Need a workout? Forgo the high intensity interval training this week and go for an aimless walk in your neighborhood. Leave your air pods at home and, instead, look for golden leaves. Go home and do twenty jumping jacks in your kitchen, then dance around your house singing ridiculous songs like “Brandy, You’re a Fine Girl” and “Baby, I Love Your Way.” Pretend to be LeBron James and throw socks into the washing machine from far away, then cheer for yourself when you make the shot.
If you’re not sure who you’re voting for, spend one day listening only to the words that come out of the candidates’ mouths. For one day, don’t listen to a single word that’s said about the candidates, not one word from friends or family, not one word on a flyer or poster—only the words the candidates themselves say. Write the words down if you can. Look hard at the piece of paper, the words in your own handwriting that can’t be argued with.
Dress up as something silly for Halloween and eat candy corn until your stomach hurts. If you have trick-or-treaters, give out full-size candy bars and tell all the kids their costumes look awesome. Make costume awards out of printer paper and pass them out to your favorite children. Or cook a big pot of chili and invite your neighbors over. Don’t ask them who they’re voting for and give them plenty of cornbread.
Help someone. Make a meal for somebody, or donate some winter coats, or rake your neighbor’s leaves—even (especially?) if they’re voting for the other candidate. Buy local art or bread or vegetables. Go ahead and start making the world you want to live in because no one else is going to do it for you.
Look up from your phone. Break the spell of influence. Interrupt the rhythm of dread and gloom. For a few days, refuse to reward people who stoke fear and say outrageous things. Play a board game inside your house or do something else that can’t be tracked, surveilled, or polled. Give yourself enough of a break that all the outside voices leave your mind. Think about who you’d want to be if you lived in a completely different time and place. Be that person now.
Leave the kids out of it. Resist the urge to indoctrinate them in your way of seeing this election. Resist piling your anxieties and grievances on their little shoulders. Tell them your family will be the same people with the same values on November 6th. Tell them they might see angry people or overhear mean things, but mostly those things are done by people who are afraid. If you have kids in your life, make sure they know love is bigger than fear. Make sure they understand that no matter what happens in the world, some meaningful part of them will always remain beyond others’ control.
If you have to watch or listen to the news (which you don’t), make a game out of listening for the stories behind what you’re being told. Only what happened is a fact; everything else is what someone is making of that fact. When people talk about the election, ruthlessly sift out their intentions and emphases and biases. Hold just the hard kernel of the fact in your hand, and decide what story you think is true about it.
Think now, before votes are counted, about what seems like a crazy election outcome or leadership action you’d never tolerate. Articulate those things to yourself. Maybe even write them down somewhere. Like the way kids grow taller without our noticing the incremental changes, societies can become inured to violent language or actions. If the line of what a society will accept keeps moving, we may end up tolerating more than we meant to. Don’t.

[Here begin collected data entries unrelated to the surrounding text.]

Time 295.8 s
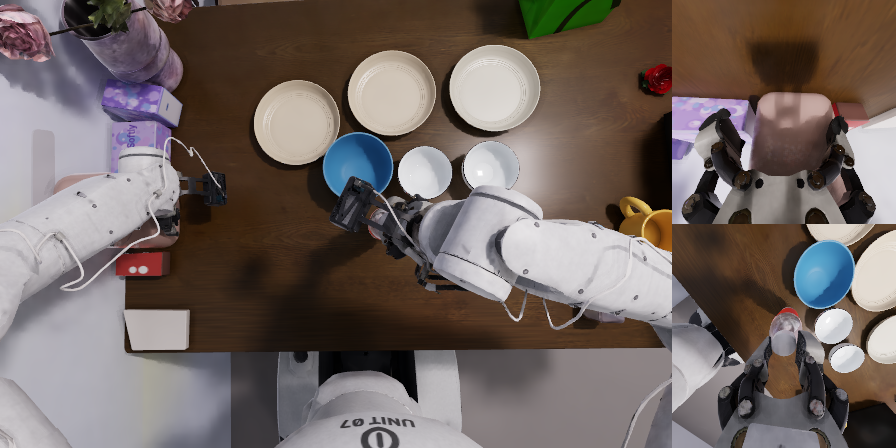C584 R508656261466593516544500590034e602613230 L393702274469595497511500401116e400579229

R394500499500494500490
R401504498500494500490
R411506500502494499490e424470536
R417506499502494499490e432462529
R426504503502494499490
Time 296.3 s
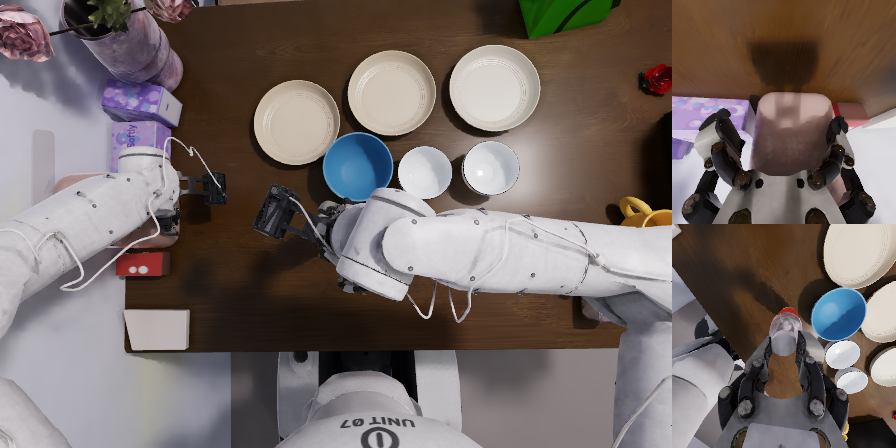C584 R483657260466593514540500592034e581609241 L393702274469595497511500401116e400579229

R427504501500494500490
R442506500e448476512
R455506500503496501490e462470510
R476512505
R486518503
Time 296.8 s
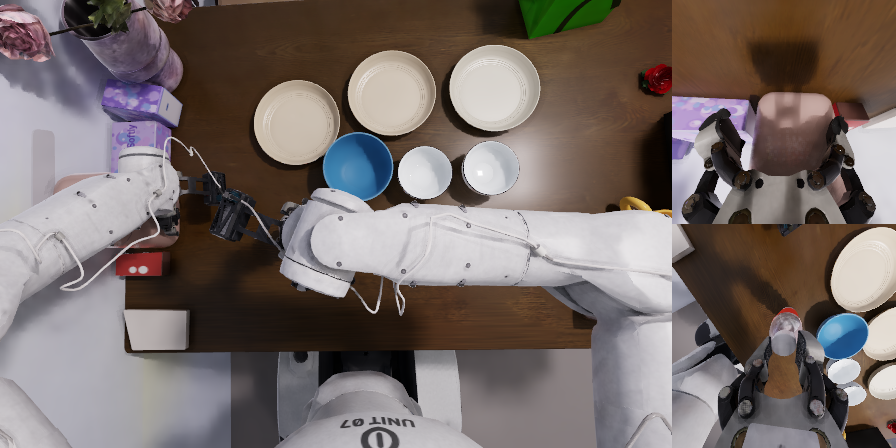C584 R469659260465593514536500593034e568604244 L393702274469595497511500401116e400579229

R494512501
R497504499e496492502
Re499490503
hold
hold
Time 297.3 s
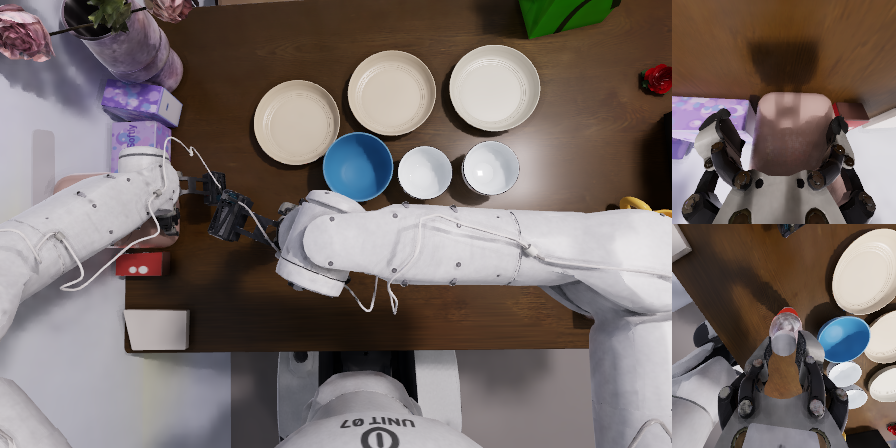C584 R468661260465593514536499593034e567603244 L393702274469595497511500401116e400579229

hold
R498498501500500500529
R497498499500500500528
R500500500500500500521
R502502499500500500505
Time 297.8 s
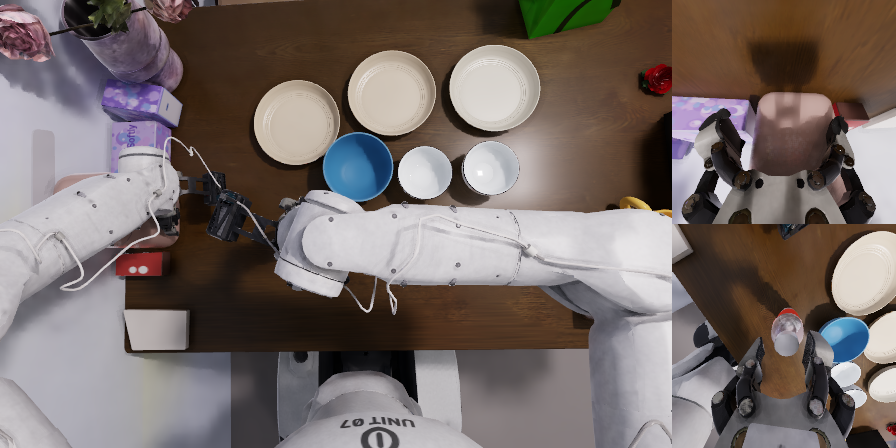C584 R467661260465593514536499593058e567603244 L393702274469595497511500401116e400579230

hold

When you go vote, take warm muffins with you. Pass them out to everyone in line. Let the news write a story about that.
Prepare for the long haul. This isn’t going to be over on November 5th, so put something on your calendar for late November that you’re excited about. Schedule a yoga class or a dinner out with friends. Then schedule something in December, too. When it becomes January and everyone is still in a panic, remind yourself that this was always going to happen. Zoom out and pretend you are looking at your life from the perspective of a future historian. Imagine the historian writing something in a future book like, “Almost all of America started fighting with each other, but some people kept on loving.”
Be those people. If the people in a society take care of one another, no leader, no matter how powerful, can make of that society anything other than a society that takes care of one another.
Wise. My daughter is all grown up (and a reporter!) but I cannot imagine what living through this with late elementary or middle school students must be like. Number 10 and 11 particularly resonate.
I also like to reflect on times in the distant past when things were so much worse. For example the St. Bartholomew's Day Massacre in 1572, part of the French Wars of Religion between Catholics and Protestants. While not technically political violence, it was sparked by a political marriage, with citizens turning on each other and a death toll of between 2,000 - 20,000 or more depending on what sources you look at. We've come a long way since then, actually.
Best suggestions I have heard in a long time!